Today, with the rapid development of AI technology, small language models (SLM) have attracted much attention due to their ability to run on resource-constrained devices. The Nvidia team recently released Llama-3.1-Minitron4B, an excellent small language model based on compression of the Llama 3 model. It utilizes model pruning and distillation technologies to rival larger models in performance, while having efficient training and deployment advantages, bringing new possibilities to AI applications. The editor of Downcodes will take you to have an in-depth understanding of this technological breakthrough.
In an era when technology companies are chasing artificial intelligence on devices, more and more small language models (SLM) are emerging and can run on resource-constrained devices. Recently, Nvidia's research team used cutting-edge model pruning and distillation technology to launch Llama-3.1-Minitron4B, a compressed version of the Llama3 model. This new model is not only comparable in performance to larger models, but also competes with smaller models of the same size, while being more efficient in training and deployment.
Pruning and distillation are two key techniques for creating smaller, more efficient language models. Pruning refers to removing unimportant parts of the model, including "depth pruning" - removing entire layers, and "width pruning" - removing specific elements such as neurons and attention heads.
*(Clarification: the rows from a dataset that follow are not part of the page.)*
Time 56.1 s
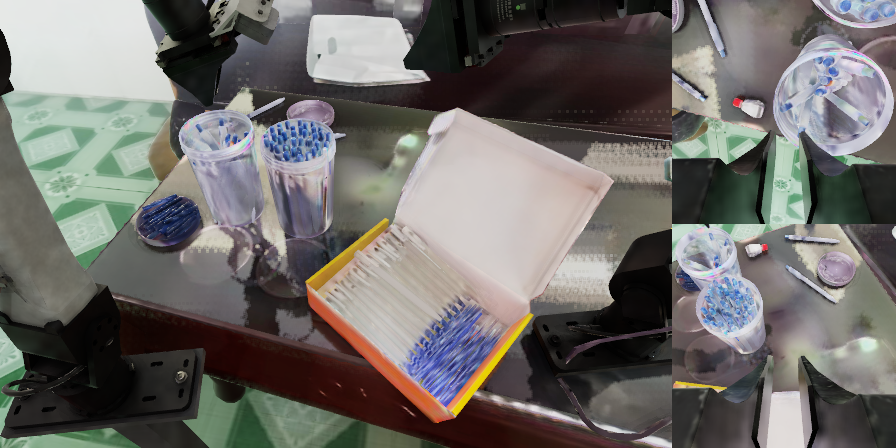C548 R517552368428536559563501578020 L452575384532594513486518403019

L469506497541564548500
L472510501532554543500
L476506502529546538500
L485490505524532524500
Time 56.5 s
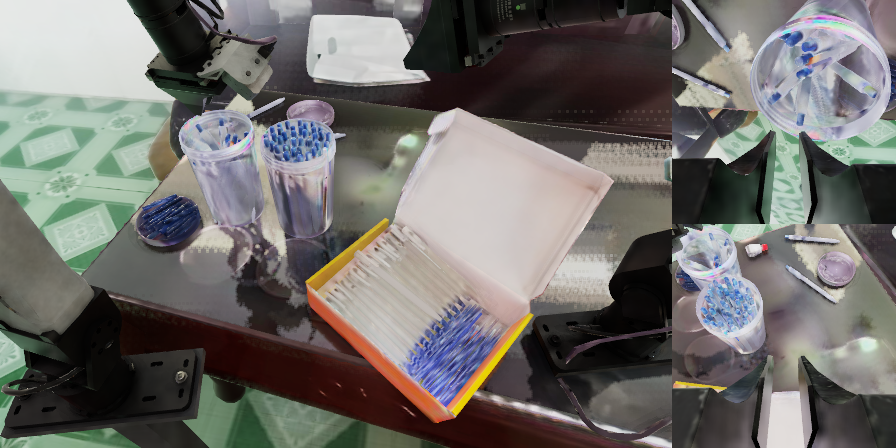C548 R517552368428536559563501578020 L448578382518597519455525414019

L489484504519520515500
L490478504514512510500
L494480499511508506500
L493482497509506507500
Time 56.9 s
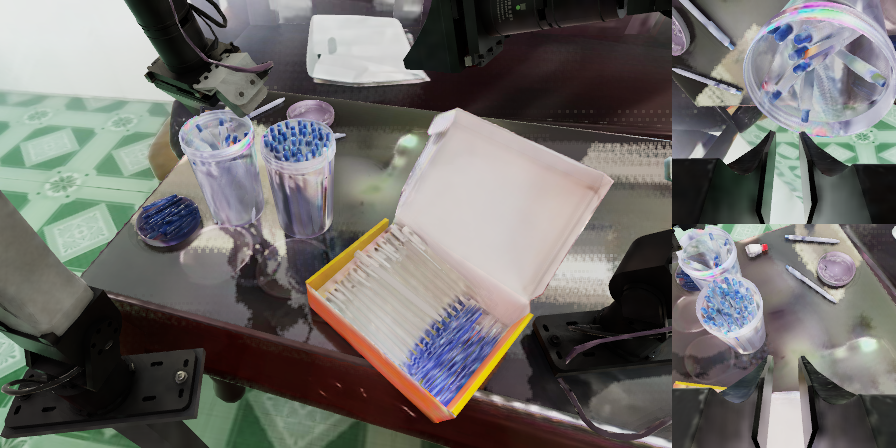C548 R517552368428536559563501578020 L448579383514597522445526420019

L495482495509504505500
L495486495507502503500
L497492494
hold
Model distillation, on the other hand, transfers knowledge and capabilities from a large model (i.e., "teacher model") to a smaller, simpler "student model."
There are two main methods of distillation. The first is through "SGD training", which allows the student model to learn the input and response of the teacher model. The second is "classical knowledge distillation". Here, in addition to learning results, the student model also needs Internal activation of the learning teacher model.
In a previous study, Nvidia researchers successfully reduced the Nemotron15B model to an 800 million parameter model through pruning and distillation, and eventually further reduced it to 400 million parameters. This process not only improves performance by 16% on the famous MMLU benchmark, but also requires 40 times less training data than training from scratch.
This time, the Nvidia team used the same method to create a 400 million parameter model based on the Llama3.18B model. First, they fine-tuned the unpruned 8B model on a dataset containing 94 billion tokens to cope with the distribution differences between the training data and the distilled dataset. Then, two methods of depth pruning and width pruning were used, and finally two different versions of Llama-3.1-Minitron4B were obtained.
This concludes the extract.